Barclay made no defense, but McCall did, and averred in his answer that the $750 was delivered to him to be -applied as part payment for the property sold to Barclay in the event of performance by Barclay, and was to be kept by McCall as a forfeit in the event of Barclay’s failure to perform his part of the contract. It was also asserted in defendant’s answer that the plaintiff should not be permitted to recover, because the contract for the sale of the property included a stipulation to the effect that McCall should retire from the drug and stationery business in the town of Burlington, and should not compete with Barclay in that business, which agreement, McCall alleged in his answer, constituted a violation of the anti-trust statutes of this State. The undisputed testimony sustained the averment referred to, but showed that the contract had never been executed. The trial court accepted the defendant’s construction of the *648anti-trust statute; but, as the contract had never been executed, held that the plaintiff was entitled to recover as against McCall, and peremptorily instructed a verdict for the plaintiff.

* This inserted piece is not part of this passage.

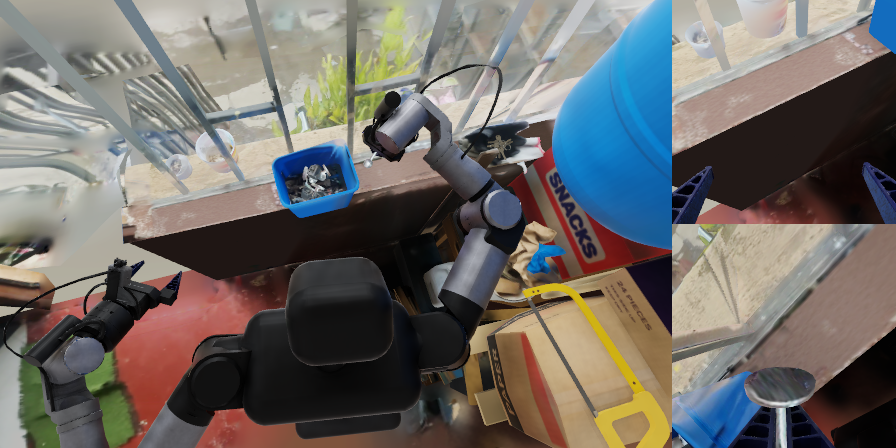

The defendant McCall has appealed, and now asserts that the facts pleaded by him as constituting a breach of the anti-trust statute, are not in fact violative of that statute, and therefore the court erred in directing a verdict for the plaintiff in not permitting the jury to determine which party had breached the contract. We find it unnecessary to decide whether or not the trial court ruled correctly in holding that the contract was in violation of the anti-trust statute, as it is also unnecessary to decide whether or not, if error was committed in that respect, it was invited by appellant in such manner as to preclude him from complaining, because, in our opinion, and for another and different reason, the contract was unlawful. It was shown by undisputed testimony that one of the stipulations in the contract was to the effect that McCall was to resign the office of postmaster at Burlington, and was to use his influence to procure such person as Barclay might designate to be appointed as his successor. It is contrary to public policy, and therefore unlawful, for persons to traffic in official positions; and, therefore, an agreement to resign an office or exert efforts to procure an office for another for a consideration, is unlawful and not enforcible.

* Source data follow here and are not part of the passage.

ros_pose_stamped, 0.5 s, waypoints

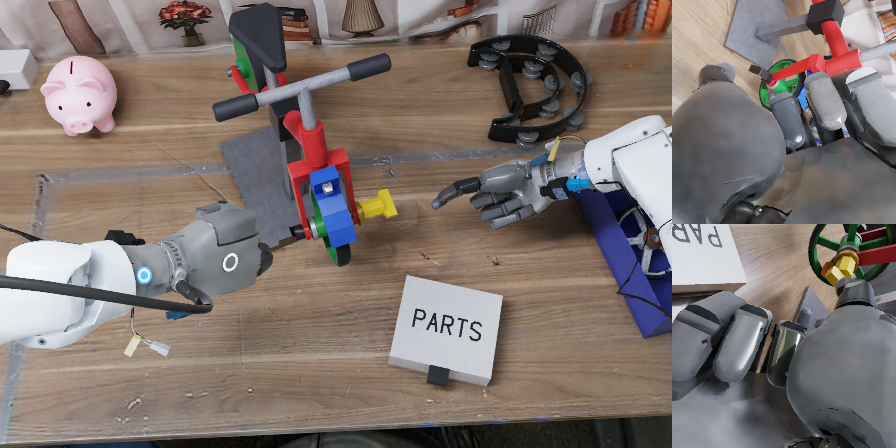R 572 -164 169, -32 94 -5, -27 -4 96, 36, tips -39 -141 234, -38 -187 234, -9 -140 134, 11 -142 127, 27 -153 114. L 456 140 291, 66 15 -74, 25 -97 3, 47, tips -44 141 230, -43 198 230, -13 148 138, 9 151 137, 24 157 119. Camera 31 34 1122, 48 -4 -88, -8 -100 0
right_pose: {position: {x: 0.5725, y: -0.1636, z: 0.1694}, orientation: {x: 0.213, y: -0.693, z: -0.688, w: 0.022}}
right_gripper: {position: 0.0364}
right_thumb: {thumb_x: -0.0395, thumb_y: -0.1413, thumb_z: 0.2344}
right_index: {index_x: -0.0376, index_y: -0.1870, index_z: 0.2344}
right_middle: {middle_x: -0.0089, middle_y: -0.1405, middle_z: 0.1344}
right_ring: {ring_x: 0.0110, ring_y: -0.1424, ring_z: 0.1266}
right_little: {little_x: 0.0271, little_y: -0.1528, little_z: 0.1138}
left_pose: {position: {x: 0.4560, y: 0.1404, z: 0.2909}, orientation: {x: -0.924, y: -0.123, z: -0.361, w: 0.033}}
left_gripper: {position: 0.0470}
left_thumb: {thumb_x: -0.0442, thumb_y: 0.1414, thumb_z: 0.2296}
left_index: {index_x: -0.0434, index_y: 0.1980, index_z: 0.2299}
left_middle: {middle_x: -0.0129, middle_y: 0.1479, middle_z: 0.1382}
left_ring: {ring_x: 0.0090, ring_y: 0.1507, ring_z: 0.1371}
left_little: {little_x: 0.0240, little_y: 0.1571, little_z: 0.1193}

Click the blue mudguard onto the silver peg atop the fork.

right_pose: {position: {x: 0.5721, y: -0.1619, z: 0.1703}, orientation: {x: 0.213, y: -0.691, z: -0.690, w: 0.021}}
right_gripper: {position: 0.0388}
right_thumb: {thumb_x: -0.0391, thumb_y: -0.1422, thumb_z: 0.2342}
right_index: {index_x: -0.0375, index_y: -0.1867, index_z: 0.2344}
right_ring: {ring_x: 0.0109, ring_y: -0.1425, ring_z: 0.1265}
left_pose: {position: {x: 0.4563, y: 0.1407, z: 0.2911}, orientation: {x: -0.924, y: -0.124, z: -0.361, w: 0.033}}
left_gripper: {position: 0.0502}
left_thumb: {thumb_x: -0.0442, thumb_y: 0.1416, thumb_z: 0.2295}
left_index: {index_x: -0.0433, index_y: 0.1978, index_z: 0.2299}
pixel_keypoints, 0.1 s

It is also held by the weight of authority that as long as an illegal contract has not been executed, and is still executory, that money paid thereon may be recovered. Such a suit and recovery do not constitute an enforcement of the illegal contract. On the contrary, they involve a disaffirmance of the contract. In this case the contract was never executed, and the undisputed testimony showing that one of its stipulations was illegal, the plaintiff as the assignee of Barclay was entitled to recover the money sued for. (Lewy v. Crawford, 5 Texas Civ. App., 293; Thomas v. Richmond, 12 Wall., 349; Tyler v. Carlisle, 1 Am. St. Rep., 301; Congress, etc., Spring Co. v. Knowlton, 103 U. S., 49; Pullman Palace Car Co. v. Central Transportation Co., 171 U. S., 151; 9 Ency. Law, 554; 2 Pom. Eq. Jur., 457.) The case of Edwards v. Randle, 38 S. W., 343, relied on by appellant, while similar in many respects, is not entirely so, and was disposed of by the Supreme Court of Arkansas, as shown by the opinion, upon the assumption that the contract was executed.
Ho error has been shown and the judgment is affirmed.
Affirmed.
Associate Justice Rice did not sit in this case.